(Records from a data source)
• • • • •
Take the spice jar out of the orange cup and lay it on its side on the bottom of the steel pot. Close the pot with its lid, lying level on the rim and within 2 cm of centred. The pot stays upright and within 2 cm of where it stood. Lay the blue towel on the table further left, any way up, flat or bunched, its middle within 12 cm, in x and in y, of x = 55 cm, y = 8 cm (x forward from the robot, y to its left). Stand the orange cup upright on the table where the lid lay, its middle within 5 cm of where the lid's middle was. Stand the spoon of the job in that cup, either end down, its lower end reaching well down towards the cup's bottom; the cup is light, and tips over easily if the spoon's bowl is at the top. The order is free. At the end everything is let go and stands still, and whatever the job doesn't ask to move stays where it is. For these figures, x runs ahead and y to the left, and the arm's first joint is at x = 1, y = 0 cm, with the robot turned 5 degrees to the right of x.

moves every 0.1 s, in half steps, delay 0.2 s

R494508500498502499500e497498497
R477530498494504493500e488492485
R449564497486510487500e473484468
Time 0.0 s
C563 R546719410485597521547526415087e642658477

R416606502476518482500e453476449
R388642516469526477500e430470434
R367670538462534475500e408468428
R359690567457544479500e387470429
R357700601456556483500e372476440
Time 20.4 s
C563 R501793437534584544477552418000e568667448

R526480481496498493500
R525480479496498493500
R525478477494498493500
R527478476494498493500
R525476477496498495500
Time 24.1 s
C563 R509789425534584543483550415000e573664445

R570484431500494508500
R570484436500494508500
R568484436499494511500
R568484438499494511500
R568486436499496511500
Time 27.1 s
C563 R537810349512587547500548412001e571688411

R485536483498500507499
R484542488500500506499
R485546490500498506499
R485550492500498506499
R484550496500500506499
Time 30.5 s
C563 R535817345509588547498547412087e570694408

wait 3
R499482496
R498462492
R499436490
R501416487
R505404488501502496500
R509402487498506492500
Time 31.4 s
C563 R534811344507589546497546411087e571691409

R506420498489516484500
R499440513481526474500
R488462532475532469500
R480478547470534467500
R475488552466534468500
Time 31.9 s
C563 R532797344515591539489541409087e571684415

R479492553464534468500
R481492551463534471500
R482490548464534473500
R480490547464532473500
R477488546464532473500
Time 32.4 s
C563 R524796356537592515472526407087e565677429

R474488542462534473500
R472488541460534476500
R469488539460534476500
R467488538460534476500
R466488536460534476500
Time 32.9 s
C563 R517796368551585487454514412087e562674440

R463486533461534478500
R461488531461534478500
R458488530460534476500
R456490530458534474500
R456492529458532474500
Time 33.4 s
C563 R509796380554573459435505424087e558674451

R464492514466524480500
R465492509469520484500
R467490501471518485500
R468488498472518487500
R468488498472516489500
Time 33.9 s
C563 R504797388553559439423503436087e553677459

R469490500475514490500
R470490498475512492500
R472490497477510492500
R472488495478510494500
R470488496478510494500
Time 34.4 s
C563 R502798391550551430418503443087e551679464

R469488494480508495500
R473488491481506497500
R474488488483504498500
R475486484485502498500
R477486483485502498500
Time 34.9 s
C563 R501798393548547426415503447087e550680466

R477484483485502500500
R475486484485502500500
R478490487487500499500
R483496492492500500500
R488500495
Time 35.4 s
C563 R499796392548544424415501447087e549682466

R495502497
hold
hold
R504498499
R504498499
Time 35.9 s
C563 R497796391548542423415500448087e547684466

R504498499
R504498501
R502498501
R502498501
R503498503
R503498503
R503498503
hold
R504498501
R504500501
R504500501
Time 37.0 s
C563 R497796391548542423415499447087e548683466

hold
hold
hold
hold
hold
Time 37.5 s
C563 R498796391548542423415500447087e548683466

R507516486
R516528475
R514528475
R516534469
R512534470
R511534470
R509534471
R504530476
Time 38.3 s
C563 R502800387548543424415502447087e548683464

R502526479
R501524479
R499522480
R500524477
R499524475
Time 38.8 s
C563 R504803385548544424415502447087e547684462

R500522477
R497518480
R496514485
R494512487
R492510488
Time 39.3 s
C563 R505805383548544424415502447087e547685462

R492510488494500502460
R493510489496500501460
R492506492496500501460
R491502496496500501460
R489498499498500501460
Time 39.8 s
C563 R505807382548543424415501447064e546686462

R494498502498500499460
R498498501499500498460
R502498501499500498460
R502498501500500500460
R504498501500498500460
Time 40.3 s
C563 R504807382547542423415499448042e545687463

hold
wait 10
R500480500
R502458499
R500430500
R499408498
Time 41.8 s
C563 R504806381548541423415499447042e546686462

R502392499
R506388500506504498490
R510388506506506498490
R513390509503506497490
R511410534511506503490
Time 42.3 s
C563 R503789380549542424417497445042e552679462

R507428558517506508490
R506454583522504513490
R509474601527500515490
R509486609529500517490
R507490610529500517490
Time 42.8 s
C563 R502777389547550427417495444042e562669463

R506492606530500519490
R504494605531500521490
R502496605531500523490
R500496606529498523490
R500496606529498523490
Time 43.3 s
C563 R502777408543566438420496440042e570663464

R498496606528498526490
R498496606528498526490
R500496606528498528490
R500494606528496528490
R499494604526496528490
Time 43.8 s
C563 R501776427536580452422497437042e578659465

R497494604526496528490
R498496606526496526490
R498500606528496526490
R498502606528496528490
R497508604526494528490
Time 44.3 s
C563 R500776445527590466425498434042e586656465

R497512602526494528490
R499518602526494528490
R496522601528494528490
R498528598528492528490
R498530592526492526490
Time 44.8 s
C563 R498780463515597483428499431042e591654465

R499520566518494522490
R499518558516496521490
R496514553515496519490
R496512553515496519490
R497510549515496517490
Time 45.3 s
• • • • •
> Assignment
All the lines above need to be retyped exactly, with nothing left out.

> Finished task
Take the spice jar out of the orange cup and lay it on its side on the bottom of the steel pot. Close the pot with its lid, lying level on the rim and within 2 cm of centred. The pot stays upright and within 2 cm of where it stood. Lay the blue towel on the table further left, any way up, flat or bunched, its middle within 12 cm, in x and in y, of x = 55 cm, y = 8 cm (x forward from the robot, y to its left). Stand the orange cup upright on the table where the lid lay, its middle within 5 cm of where the lid's middle was. Stand the spoon of the job in that cup, either end down, its lower end reaching well down towards the cup's bottom; the cup is light, and tips over easily if the spoon's bowl is at the top. The order is free. At the end everything is let go and stands still, and whatever the job doesn't ask to move stays where it is. For these figures, x runs ahead and y to the left, and the arm's first joint is at x = 1, y = 0 cm, with the robot turned 5 degrees to the right of x.

moves every 0.1 s, in half steps, delay 0.2 s

R494508500498502499500e497498497
R477530498494504493500e488492485
R449564497486510487500e473484468
Time 0.0 s
C563 R546719410485597521547526415087e642658477

R416606502476518482500e453476449
R388642516469526477500e430470434
R367670538462534475500e408468428
R359690567457544479500e387470429
R357700601456556483500e372476440
Time 20.4 s
C563 R501793437534584544477552418000e568667448

R526480481496498493500
R525480479496498493500
R525478477494498493500
R527478476494498493500
R525476477496498495500
Time 24.1 s
C563 R509789425534584543483550415000e573664445

R570484431500494508500
R570484436500494508500
R568484436499494511500
R568484438499494511500
R568486436499496511500
Time 27.1 s
C563 R537810349512587547500548412001e571688411

R485536483498500507499
R484542488500500506499
R485546490500498506499
R485550492500498506499
R484550496500500506499
Time 30.5 s
C563 R535817345509588547498547412087e570694408

wait 3
R499482496
R498462492
R499436490
R501416487
R505404488501502496500
R509402487498506492500
Time 31.4 s
C563 R534811344507589546497546411087e571691409

R506420498489516484500
R499440513481526474500
R488462532475532469500
R480478547470534467500
R475488552466534468500
Time 31.9 s
C563 R532797344515591539489541409087e571684415

R479492553464534468500
R481492551463534471500
R482490548464534473500
R480490547464532473500
R477488546464532473500
Time 32.4 s
C563 R524796356537592515472526407087e565677429

R474488542462534473500
R472488541460534476500
R469488539460534476500
R467488538460534476500
R466488536460534476500
Time 32.9 s
C563 R517796368551585487454514412087e562674440

R463486533461534478500
R461488531461534478500
R458488530460534476500
R456490530458534474500
R456492529458532474500
Time 33.4 s
C563 R509796380554573459435505424087e558674451

R464492514466524480500
R465492509469520484500
R467490501471518485500
R468488498472518487500
R468488498472516489500
Time 33.9 s
C563 R504797388553559439423503436087e553677459

R469490500475514490500
R470490498475512492500
R472490497477510492500
R472488495478510494500
R470488496478510494500
Time 34.4 s
C563 R502798391550551430418503443087e551679464

R469488494480508495500
R473488491481506497500
R474488488483504498500
R475486484485502498500
R477486483485502498500
Time 34.9 s
C563 R501798393548547426415503447087e550680466

R477484483485502500500
R475486484485502500500
R478490487487500499500
R483496492492500500500
R488500495
Time 35.4 s
C563 R499796392548544424415501447087e549682466

R495502497
hold
hold
R504498499
R504498499
Time 35.9 s
C563 R497796391548542423415500448087e547684466

R504498499
R504498501
R502498501
R502498501
R503498503
R503498503
R503498503
hold
R504498501
R504500501
R504500501
Time 37.0 s
C563 R497796391548542423415499447087e548683466

hold
hold
hold
hold
hold
Time 37.5 s
C563 R498796391548542423415500447087e548683466

R507516486
R516528475
R514528475
R516534469
R512534470
R511534470
R509534471
R504530476
Time 38.3 s
C563 R502800387548543424415502447087e548683464

R502526479
R501524479
R499522480
R500524477
R499524475
Time 38.8 s
C563 R504803385548544424415502447087e547684462

R500522477
R497518480
R496514485
R494512487
R492510488
Time 39.3 s
C563 R505805383548544424415502447087e547685462

R492510488494500502460
R493510489496500501460
R492506492496500501460
R491502496496500501460
R489498499498500501460
Time 39.8 s
C563 R505807382548543424415501447064e546686462

R494498502498500499460
R498498501499500498460
R502498501499500498460
R502498501500500500460
R504498501500498500460
Time 40.3 s
C563 R504807382547542423415499448042e545687463

hold
wait 10
R500480500
R502458499
R500430500
R499408498
Time 41.8 s
C563 R504806381548541423415499447042e546686462

R502392499
R506388500506504498490
R510388506506506498490
R513390509503506497490
R511410534511506503490
Time 42.3 s
C563 R503789380549542424417497445042e552679462

R507428558517506508490
R506454583522504513490
R509474601527500515490
R509486609529500517490
R507490610529500517490
Time 42.8 s
C563 R502777389547550427417495444042e562669463

R506492606530500519490
R504494605531500521490
R502496605531500523490
R500496606529498523490
R500496606529498523490
Time 43.3 s
C563 R502777408543566438420496440042e570663464

R498496606528498526490
R498496606528498526490
R500496606528498528490
R500494606528496528490
R499494604526496528490
Time 43.8 s
C563 R501776427536580452422497437042e578659465

R497494604526496528490
R498496606526496526490
R498500606528496526490
R498502606528496528490
R497508604526494528490
Time 44.3 s
C563 R500776445527590466425498434042e586656465

R497512602526494528490
R499518602526494528490
R496522601528494528490
R498528598528492528490
R498530592526492526490
Time 44.8 s
C563 R498780463515597483428499431042e591654465

R499520566518494522490
R499518558516496521490
R496514553515496519490
R496512553515496519490
R497510549515496517490
Time 45.3 s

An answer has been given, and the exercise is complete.